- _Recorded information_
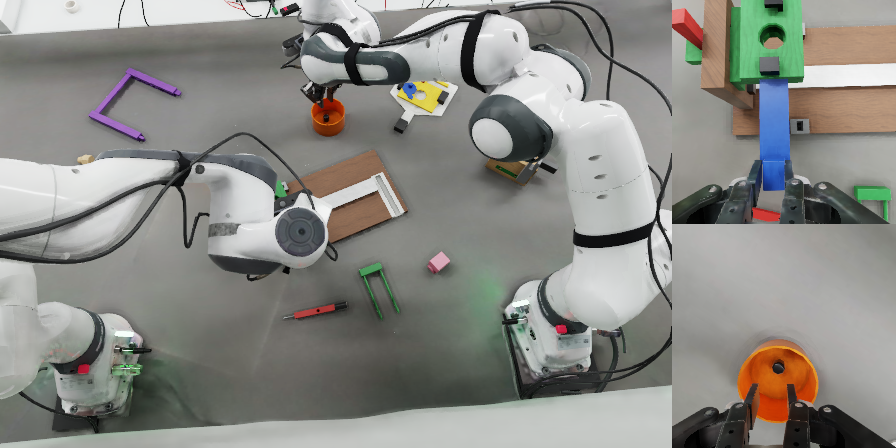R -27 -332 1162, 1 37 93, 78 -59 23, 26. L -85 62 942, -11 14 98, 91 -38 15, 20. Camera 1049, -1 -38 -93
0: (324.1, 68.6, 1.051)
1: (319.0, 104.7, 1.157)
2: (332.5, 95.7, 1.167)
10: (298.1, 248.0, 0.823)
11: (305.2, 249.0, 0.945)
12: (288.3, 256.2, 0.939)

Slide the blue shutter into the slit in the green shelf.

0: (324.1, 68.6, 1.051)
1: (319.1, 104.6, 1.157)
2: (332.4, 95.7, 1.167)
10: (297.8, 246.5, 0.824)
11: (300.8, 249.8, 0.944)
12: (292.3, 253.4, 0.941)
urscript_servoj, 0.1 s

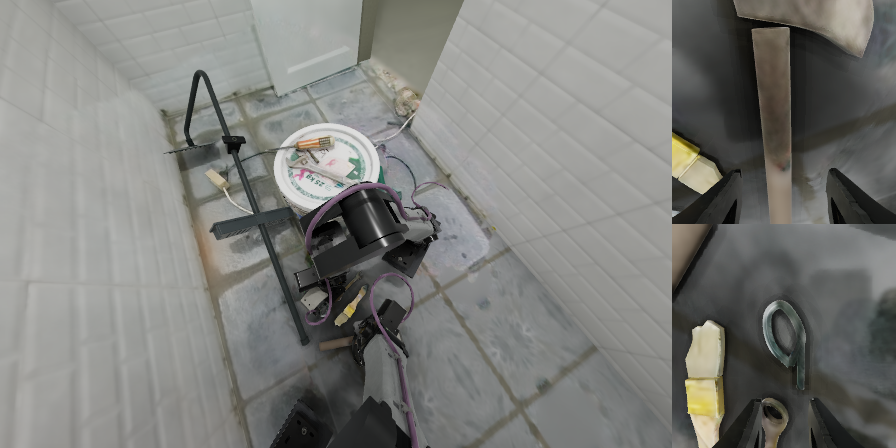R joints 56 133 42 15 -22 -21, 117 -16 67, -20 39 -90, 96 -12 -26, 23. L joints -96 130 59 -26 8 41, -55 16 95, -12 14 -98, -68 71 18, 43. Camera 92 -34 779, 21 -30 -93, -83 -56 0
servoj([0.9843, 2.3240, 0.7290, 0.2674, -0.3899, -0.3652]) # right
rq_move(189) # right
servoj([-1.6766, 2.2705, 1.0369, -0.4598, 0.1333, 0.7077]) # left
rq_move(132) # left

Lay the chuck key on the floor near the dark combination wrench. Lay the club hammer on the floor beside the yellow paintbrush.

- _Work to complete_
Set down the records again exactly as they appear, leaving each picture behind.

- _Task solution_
R -27 -332 1162, 1 37 93, 78 -59 23, 26. L -85 62 942, -11 14 98, 91 -38 15, 20. Camera 1049, -1 -38 -93
0: (324.1, 68.6, 1.051)
1: (319.0, 104.7, 1.157)
2: (332.5, 95.7, 1.167)
10: (298.1, 248.0, 0.823)
11: (305.2, 249.0, 0.945)
12: (288.3, 256.2, 0.939)

Slide the blue shutter into the slit in the green shelf.

0: (324.1, 68.6, 1.051)
1: (319.1, 104.6, 1.157)
2: (332.4, 95.7, 1.167)
10: (297.8, 246.5, 0.824)
11: (300.8, 249.8, 0.944)
12: (292.3, 253.4, 0.941)
urscript_servoj, 0.1 s

R joints 56 133 42 15 -22 -21, 117 -16 67, -20 39 -90, 96 -12 -26, 23. L joints -96 130 59 -26 8 41, -55 16 95, -12 14 -98, -68 71 18, 43. Camera 92 -34 779, 21 -30 -93, -83 -56 0
servoj([0.9843, 2.3240, 0.7290, 0.2674, -0.3899, -0.3652]) # right
rq_move(189) # right
servoj([-1.6766, 2.2705, 1.0369, -0.4598, 0.1333, 0.7077]) # left
rq_move(132) # left

Lay the chuck key on the floor near the dark combination wrench. Lay the club hammer on the floor beside the yellow paintbrush.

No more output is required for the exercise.